Мой отец Соломон Михоэлс (Воспоминания о жизни и смерти) (Вовси-Михоэлс) - страница 19

Несмотря на разный подход к роли, разное понимание юмора, Зускин и Михоэлс были непревзойденными, неповторимыми партнерами.

Им обоим чрезвычайно посчастливилось. Зускин встретил партнера, для которого чувство второго человека было врожденным, а Михозлс нашел в Зускине продолжение своего брата, которого надо защищать, ограждать от грубого вмешательства жизни. И смерть их, как и жизнь, была подтверждением их судьбы» близнецов».


ДОМ НА СТАНКЕВИЧА

В доме на Станкевича Зускины жили на первом этаже. Впервые я попала к ним только в тридцать третьем году, до этого мое общение с актерами ограничивалось лишь стенами нашей квартиры. В перерыве между спектаклем и репетицией они приходили домой, и на кухне происходили» производственные совещания». Например, актер Миша Штейман, в молодости изучавший сапожное ремесло у своего отца, горячо доказывал Авреймеле Шидло, что тот не имеет права браться за роль, так как у автора сказано, что его герой говорит высоким голосом, тогда как у него, Шидло, голос чрезвычайно низкий. Лично я думаю, что идея пойти в актеры возникла у Шидло именно из‑за его удивительно глубокого мефистофельского баса. Правда, он обладал еще и высоким ростом, что, по его мнению, тоже способствовало сценической карьере.

Любое недоразумение между деятелями искусства вызывало немедленную реакцию их жен, которые защищали интересы своих мужей сковородочными дуэлями.

Шестнадцать примусов, споры жен, плач детей — все это сейчас, когда я вспоминаю, кажется мне адом из плохонькой комедии. Если кухня была адом, то квартирка за кухней, где жили мои родители, наверное была чистилищем.
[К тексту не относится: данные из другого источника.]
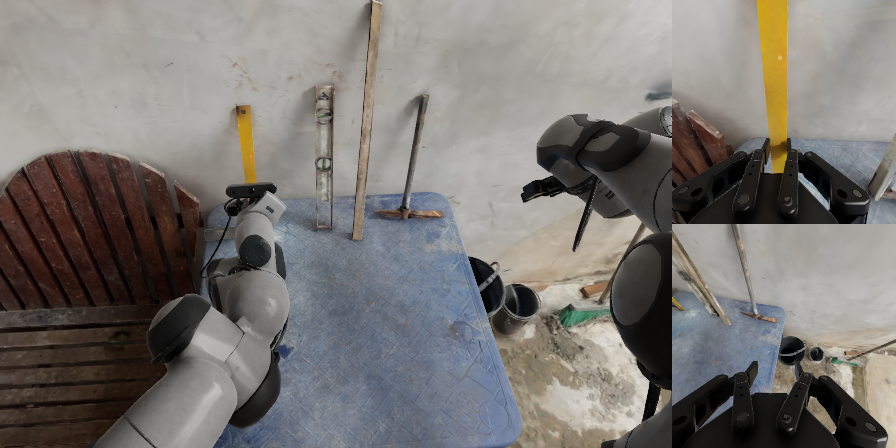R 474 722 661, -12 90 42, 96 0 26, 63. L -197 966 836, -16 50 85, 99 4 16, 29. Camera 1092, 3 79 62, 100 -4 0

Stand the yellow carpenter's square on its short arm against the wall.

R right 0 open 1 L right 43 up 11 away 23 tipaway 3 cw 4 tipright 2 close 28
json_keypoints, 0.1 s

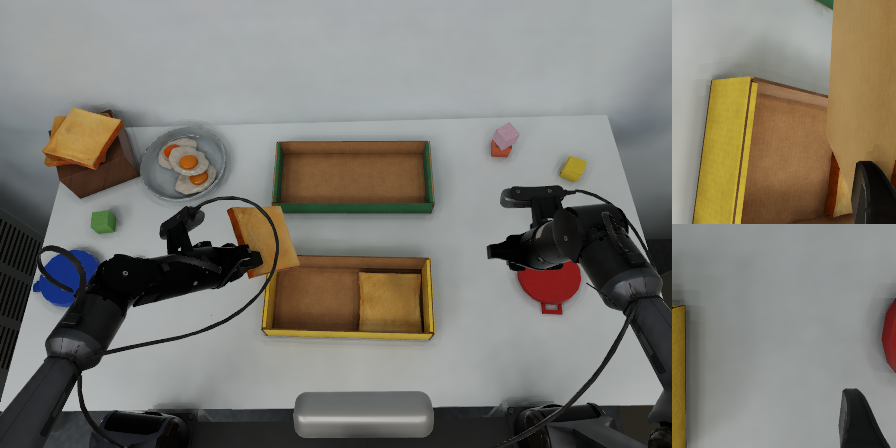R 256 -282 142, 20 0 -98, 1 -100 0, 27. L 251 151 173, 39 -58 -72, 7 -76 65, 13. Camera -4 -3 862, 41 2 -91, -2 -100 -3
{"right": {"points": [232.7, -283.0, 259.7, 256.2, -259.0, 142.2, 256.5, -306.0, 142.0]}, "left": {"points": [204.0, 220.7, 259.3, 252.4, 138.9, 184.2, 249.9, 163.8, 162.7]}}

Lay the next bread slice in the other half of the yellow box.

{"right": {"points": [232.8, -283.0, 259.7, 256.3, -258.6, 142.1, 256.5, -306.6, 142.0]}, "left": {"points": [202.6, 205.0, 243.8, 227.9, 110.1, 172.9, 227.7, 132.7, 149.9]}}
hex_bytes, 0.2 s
После бурной сцены на кухне, к моей маме забегали по очереди спорящие стороны, и каждая, поливая слезами и проклятиями противницу, доказывала свою правоту.
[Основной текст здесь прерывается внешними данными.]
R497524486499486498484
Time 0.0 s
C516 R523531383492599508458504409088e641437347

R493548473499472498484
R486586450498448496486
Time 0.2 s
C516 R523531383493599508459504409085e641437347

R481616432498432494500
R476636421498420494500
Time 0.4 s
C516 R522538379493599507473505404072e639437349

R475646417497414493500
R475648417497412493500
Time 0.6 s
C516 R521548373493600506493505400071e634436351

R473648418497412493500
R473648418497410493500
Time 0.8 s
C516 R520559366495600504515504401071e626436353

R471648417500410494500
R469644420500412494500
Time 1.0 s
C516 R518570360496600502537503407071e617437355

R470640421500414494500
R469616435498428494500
Мама с тихой спокойной улыбкой выслушивала их, и с удивительным тактом, не принимая ничьей стороны, пыталась примирить разбушевавшихся дам. А поздно ночью, когда папа возвращался после спектакля, она со смехом рассказывала ему о дневных сражениях.
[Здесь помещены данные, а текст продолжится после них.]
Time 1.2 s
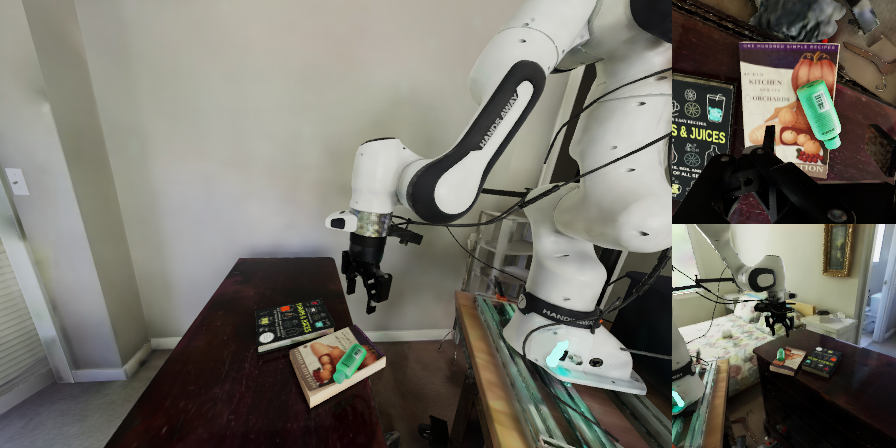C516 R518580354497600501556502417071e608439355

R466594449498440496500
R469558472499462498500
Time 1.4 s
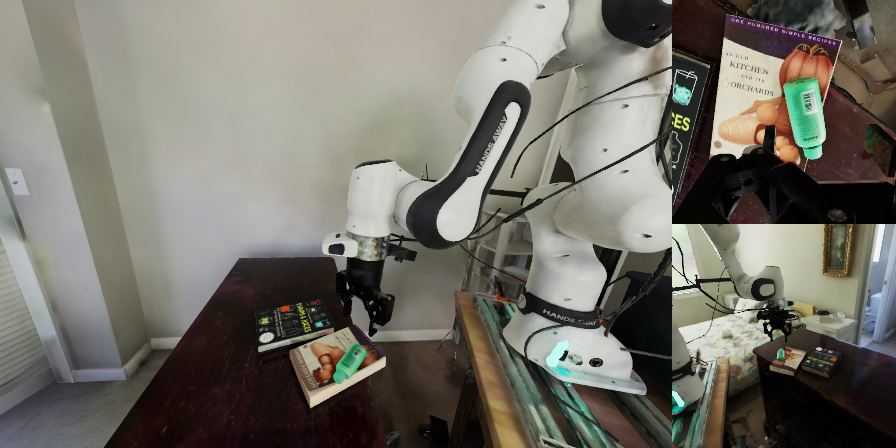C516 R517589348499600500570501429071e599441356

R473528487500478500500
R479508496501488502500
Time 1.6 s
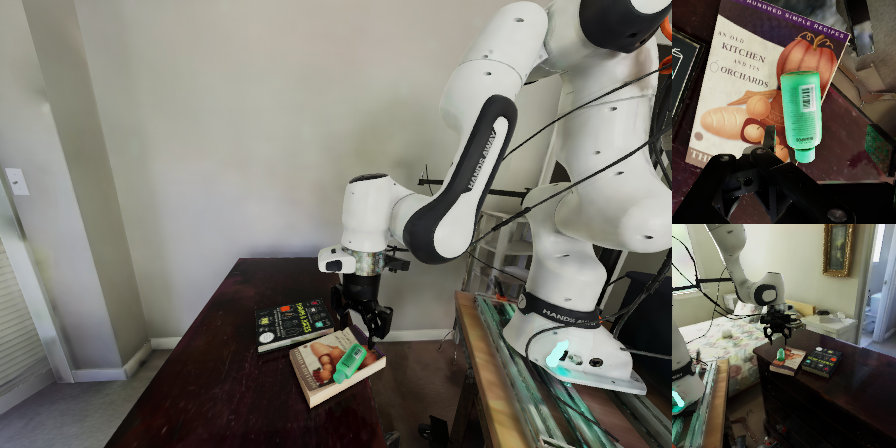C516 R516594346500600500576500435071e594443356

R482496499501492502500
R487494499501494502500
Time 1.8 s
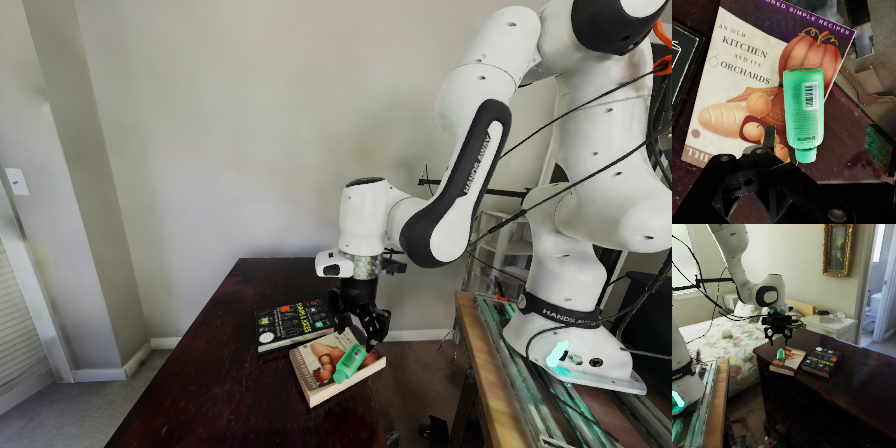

Но и папа, в свою очередь, имел чем поделиться.

Он сидел у себя в кабинете, когда к нему явилась актриса Ида Абрагам, жена того самого актера, который сообщил в свое время папе об открытии еврейской студии. Мы в детстве звали ее» мегера». В кухню она не входила, а врывалась. Огромная, с копной мелко вьющихся седых волос, она вечно совала свой совиный нос в соседские кастрюли.

Вот так она ворвалась в кабинет Михоэлса и с порога потребовала, чтобы ей дали роль молоденькой девушки. Отец встал из‑за стола и спокойно предложил ей сесть.